Johnny is amused by the two books. “Oh, my,” he says, “Gibran. We had a high school teacher who liked to read this to us. Put us all to sleep. And, what’s this?” He picks up the birth book and cracks it open. “Pretty graphic,” he says. He flips pages and Loraine watches him. He is impish tonight; his ears are red and he has a looseness to his body as if he were a puppet or rag doll. Loraine comes up behind him, leans over his shoulder, and lays her cheek on his.

“You smell good,” she says.

“Really?”

She touches his hair. “You showered?”

“Just finished in the barn.”

Loraine breathes deeply. “See that,” she says, pointing, “In a tub. France. It figures.”

Johnny says, “These women are pretty easygoing with their bodies.”

“European,” Loraine says. “It’s not supposed to be a turn-on.”

Surprisingly, Johnny is embarrassed. “I know that,” he says. “It’s curious. That’s all.”
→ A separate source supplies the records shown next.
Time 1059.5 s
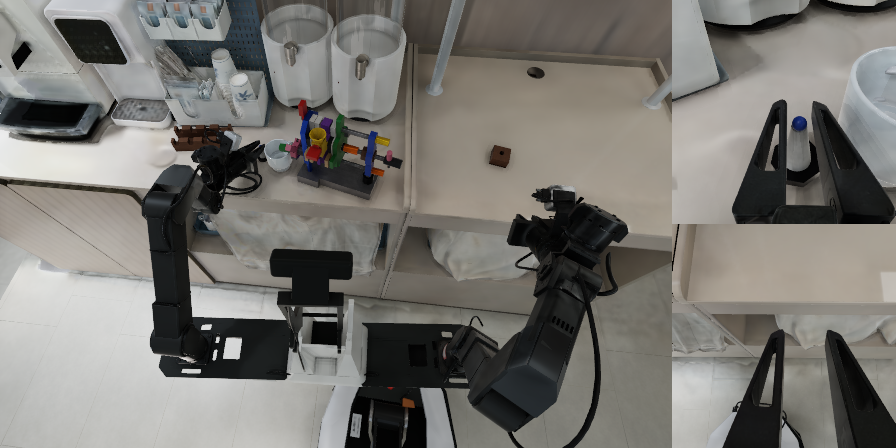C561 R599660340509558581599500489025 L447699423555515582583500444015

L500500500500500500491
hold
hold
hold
Loraine punches him. Sucks on his earlobe. “My feet are swollen tonight. I gotta sit down.”

“Here.” Johnny pats his lap and pulls Loraine around and plunks her down. “Elephant,” he says. He slips his hand inside her top and plays with her belly.

“Claire was talking about this massage I should do,” Loraine says. “The perineum. She gave me a bottle of vitamin A liquid and said to try it.”

“Perineum?”

“Hmm, like at the base of the vagina. Claire says if you massage, you won’t need an episiotomy.”

“I could do it for you,” Johnny says.

“Sure you could. But I think I’ll handle that. Did you see Chris today?” she asks.

“He was around and then Melody came by with her dad’s car. Picked him up.”